Return JSON only. The JSON must match the provided schema.
""".strip()
client = DocuDevsClient(
api_url=os.getenv("DOCUDEVS_API_URL", "https://api.docudevs.ai"),
token=os.getenv("DOCUDEVS_API_KEY"),
)
with open("soccer.jpg", "rb") as f:
job_guid = await client.submit_and_process_document(
document=f.read(),
document_mime_type="image/jpeg",
prompt=prompt,
schema=json_schema(SoccerObjectDetection),
ocr="PREMIUM",
llm="DEFAULT",
)
result = await client.wait_until_ready(
job_guid,
timeout=600,
poll_interval=5,
result_format="json",
)
print(f"Job completed: {job_guid}")
print(json.dumps(result, indent=2, ensure_ascii=False))
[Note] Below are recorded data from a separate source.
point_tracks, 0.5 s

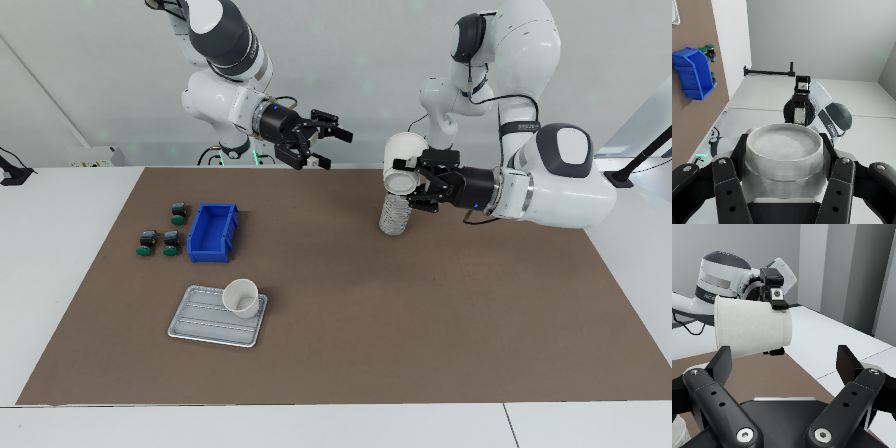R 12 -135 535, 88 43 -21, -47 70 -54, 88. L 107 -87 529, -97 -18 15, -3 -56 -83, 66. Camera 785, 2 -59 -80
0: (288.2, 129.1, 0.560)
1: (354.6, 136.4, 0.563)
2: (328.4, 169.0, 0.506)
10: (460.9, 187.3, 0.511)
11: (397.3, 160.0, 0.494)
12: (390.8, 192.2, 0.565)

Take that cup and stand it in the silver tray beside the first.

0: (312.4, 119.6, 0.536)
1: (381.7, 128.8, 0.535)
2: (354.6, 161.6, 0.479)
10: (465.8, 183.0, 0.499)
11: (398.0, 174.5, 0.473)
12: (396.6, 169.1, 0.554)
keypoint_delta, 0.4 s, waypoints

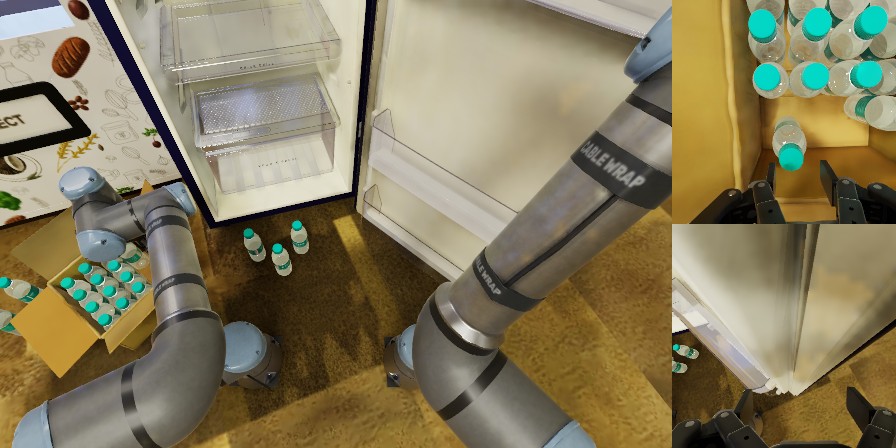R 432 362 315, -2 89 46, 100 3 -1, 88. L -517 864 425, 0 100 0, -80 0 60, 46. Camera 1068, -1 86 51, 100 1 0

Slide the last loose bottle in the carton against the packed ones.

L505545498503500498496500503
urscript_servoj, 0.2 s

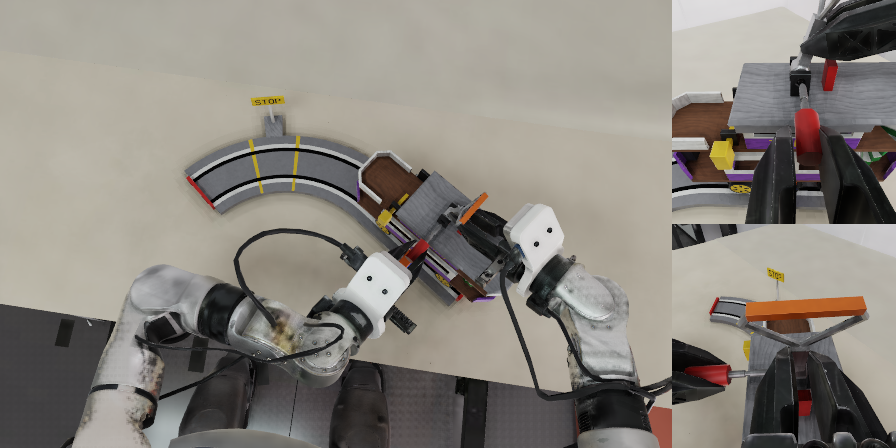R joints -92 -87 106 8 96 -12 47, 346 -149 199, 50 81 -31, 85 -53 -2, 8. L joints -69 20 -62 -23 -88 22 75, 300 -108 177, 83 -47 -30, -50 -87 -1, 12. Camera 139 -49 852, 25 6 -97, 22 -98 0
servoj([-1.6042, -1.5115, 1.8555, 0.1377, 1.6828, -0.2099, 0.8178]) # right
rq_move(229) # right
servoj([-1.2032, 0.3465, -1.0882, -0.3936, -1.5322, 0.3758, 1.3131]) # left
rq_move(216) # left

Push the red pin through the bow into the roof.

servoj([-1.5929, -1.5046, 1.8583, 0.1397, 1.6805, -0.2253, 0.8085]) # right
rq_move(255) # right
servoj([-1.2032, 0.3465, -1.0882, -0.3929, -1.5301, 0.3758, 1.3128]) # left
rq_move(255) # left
Draw Bounding Boxes Back onto the Image
After the job completes, render the normalized coordinates onto the original image so you can inspect the result visually.
import matplotlib.pyplot as plt
from matplotlib.patches import Rectangle
from PIL import Image
image = Image.open("soccer.jpg").convert("RGB")
def clamp(value: float, minimum: float = 0.0, maximum: float = 1.0) -> float:
return max(minimum, min(maximum, float(value)))
def bbox_to_pixels(bbox: dict[str, float]) -> tuple[float, float, float, float]:
left = clamp(bbox["left"]) * image.width
top = clamp(bbox["top"]) * image.height
right = clamp(bbox["right"]) * image.width
bottom = clamp(bbox["bottom"]) * image.height
return left, top, max(right - left, 1), max(bottom - top, 1)
fig, ax = plt.subplots(figsize=(14, 14 * image.height / image.width))
ax.imshow(image)
colors = plt.cm.tab20.colors
for index, obj in enumerate(result["objects"]):
left, top, width, height = bbox_to_pixels(obj["bbox"])
color = colors[index % len(colors)]
ax.add_patch(Rectangle((left, top), width, height, fill=False, linewidth=4, edgecolor=color))
ax.text(
left,
max(top - 12, 16),
f'{index + 1}. {obj["name"]} ({obj["confidence"]:.2f})'[:56],
color="white",
fontsize=10,
bbox={"facecolor": color, "edgecolor": color, "pad": 3},
)
ax.set_title(result["scene_summary"])
ax.axis("off")
plt.show()
Best Practices
- Ask for visible objects only, not implied or hidden ones.
- Keep
object_typeshort and stable so downstream code can group results reliably. - Tell the model to box the object itself, not surrounding whitespace or nearby context.
- Validate the bounding-box shape in your schema so invalid coordinates are rejected early.
- Render the boxes back onto the image whenever you tune the prompt or schema.
When to Use Source Locations Instead
Use Source Locations when you are extracting text fields from a document and want a separate page-aware evidence manifest for those fields.
Use object detection when the boxes themselves are the result you want to store and consume.